Property Condition Assessments: The Name That Has Set The Standard For over 27 Years.

Protecting Asset Value – Pre-Warranty Expiration Condition Assessments

A Pre-warranty Condition Assessment — conducted in the final months before a contractor’s one-year warranty expires — is one of the most effective risk mitigation tools available to multifamily owners and REITs. Deficiencies that go undetected before warranty expiration can transfer millions in repair costs from contractor to owner, even on high-end developments that appear move-in perfect.

The following case study illustrates why this single step protects asset value on newly constructed properties.

Apartment Building

The Project

Property Condition Assessments, LLC (PCA) was retained by a large multifamily apartment REIT to evaluate a newly constructed, high-end, 308-unit, eight-story urban infill apartment community built over a three-level subterranean garage.

PCA’s client was preparing to buy out its development joint-venture partner and wanted an independent evaluation prior to expiration of the one-year contractor warranty. Their objective was to confirm that construction materials and workmanship were consistent with their significant financial investment and expectations for a very high-end design and amenity package.

Why a second look was warranted

The development partner and design team had already completed the traditional punch-list and repair program as part of construction closeout. A second, more targeted review was also completed prior to PCA’s engagement, intended to capture any remaining issues before warranty expiration.
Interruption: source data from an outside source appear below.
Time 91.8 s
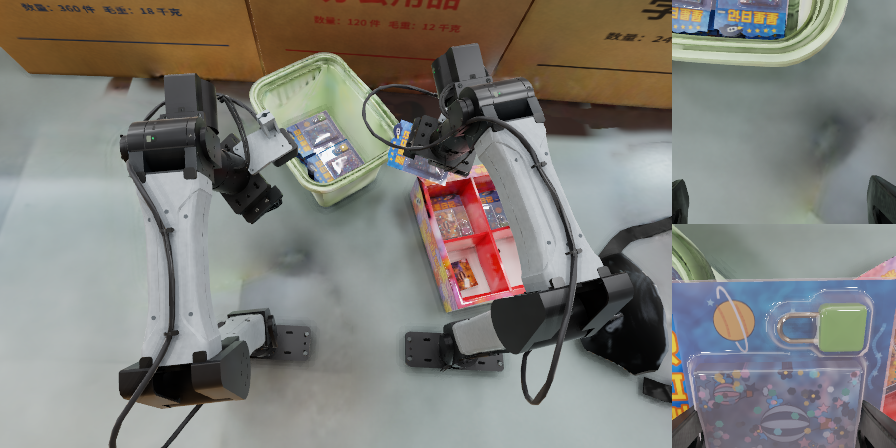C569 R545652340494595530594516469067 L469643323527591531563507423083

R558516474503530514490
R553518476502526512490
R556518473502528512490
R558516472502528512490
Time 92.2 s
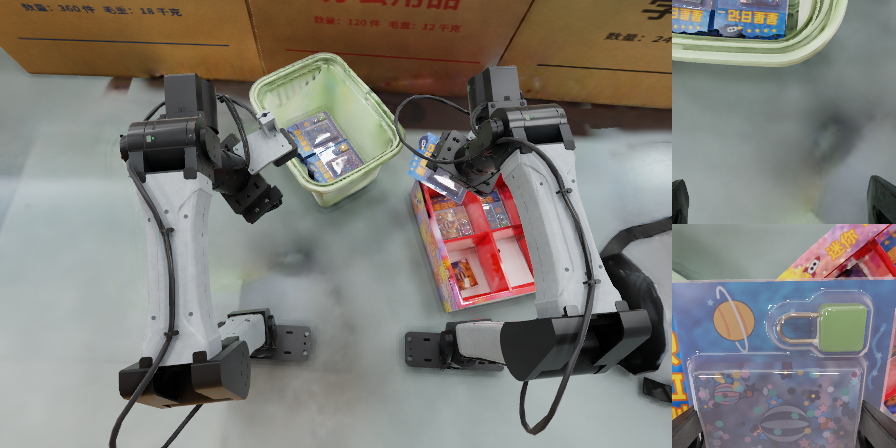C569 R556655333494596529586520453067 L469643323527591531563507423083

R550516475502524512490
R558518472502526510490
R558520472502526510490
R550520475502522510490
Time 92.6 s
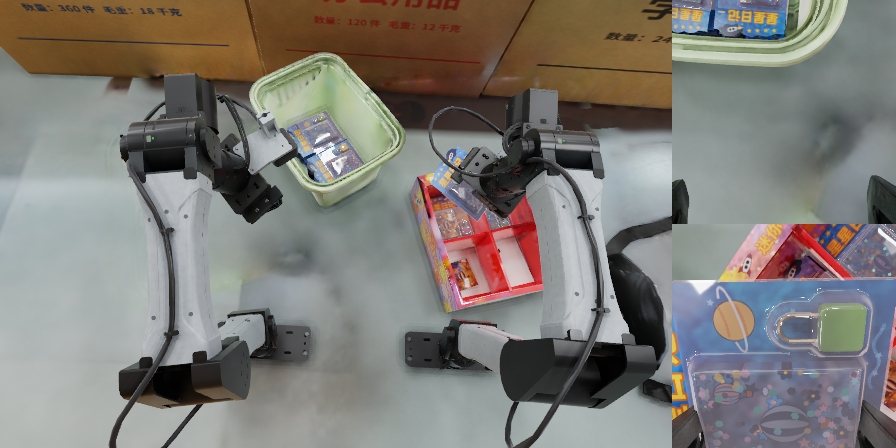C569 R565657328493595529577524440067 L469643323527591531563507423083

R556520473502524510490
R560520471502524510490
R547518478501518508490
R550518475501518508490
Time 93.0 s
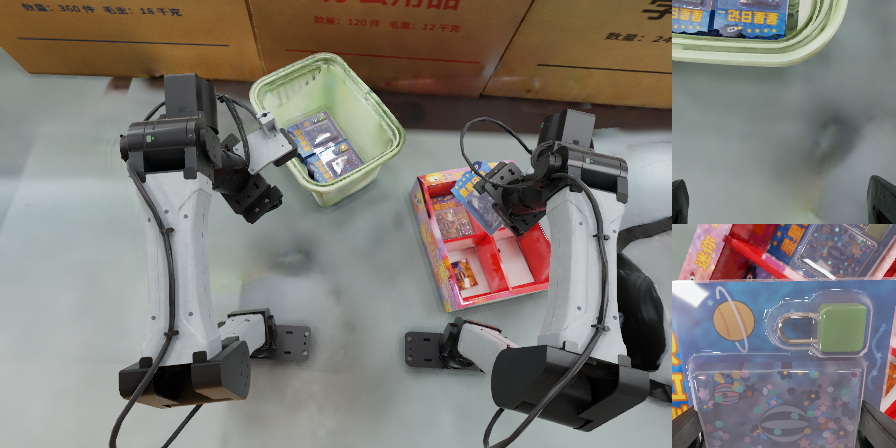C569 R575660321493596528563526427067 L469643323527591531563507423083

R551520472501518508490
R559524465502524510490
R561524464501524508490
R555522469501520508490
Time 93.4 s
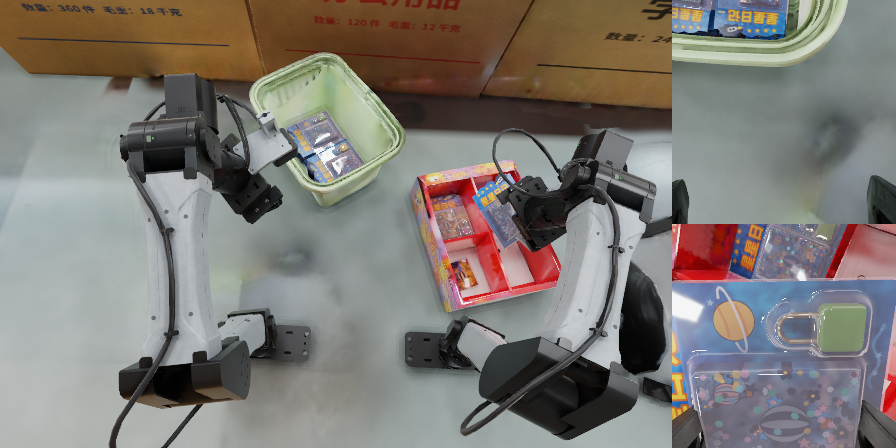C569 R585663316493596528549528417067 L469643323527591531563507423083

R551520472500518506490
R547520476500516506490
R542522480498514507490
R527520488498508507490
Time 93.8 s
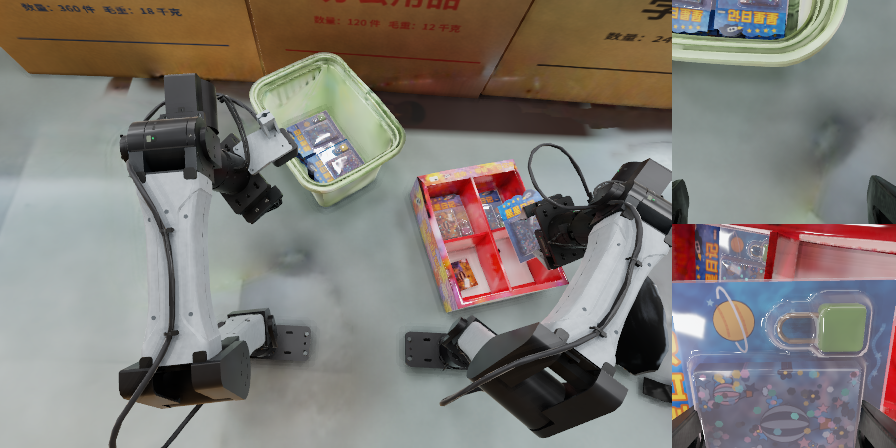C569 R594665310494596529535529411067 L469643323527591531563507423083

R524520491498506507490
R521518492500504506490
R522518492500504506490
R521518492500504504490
As a result, stakeholders rightly expected that the property would be in near-perfect condition with minimal outstanding deficiencies.

The Assessment

PCA deployed a multi-disciplinary team to conduct a focused, one-day site visit covering all major building systems:

  • Architectural
  • Structural
  • Roofing
  • Accessibility
  • Mechanical, electrical, and plumbing (MEP)
  • Fire- and life-safety
  • Vertical transportation

The evaluation emphasized not only visible conditions, but also system performance and adherence to design intent.

What we found

Despite the recent construction and multiple prior punch-list efforts, PCA identified deficiencies across numerous systems, including:

  • Exterior envelope and waterproofing issues
  • Roofing and drainage concerns
  • Interior finish deficiencies
  • Life-safety and code-related items, some involving missing or incomplete installations specified in the original design

Many of these issues were not readily apparent and would not typically be identified through conventional punch list reviews. The findings highlighted the gap between cosmetic completion and true system performance — particularly in complex, high-end developments where multiple trades and design elements intersect.

The financial impact

The financial implications were material. PCA identified approximately $1.5 million in corrective work, much of which was attributable to contractor responsibility and therefore recoverable under the warranty.

Without PCA’s expertise, these costs would likely have transferred to ownership once the warranty expired.

Key takeaways

This case demonstrates the critical importance of conducting a comprehensive condition assessment prior to warranty expiration. Even for newly constructed, luxury assets, such assessments provide essential risk mitigation by ensuring that construction deficiencies are identified and resolved before they become an owner’s financial burden.

If you are approaching the one-year mark on a newly constructed asset — or preparing to buy out a development partner — a pre-warranty condition assessment is one of the most cost-effective protections available.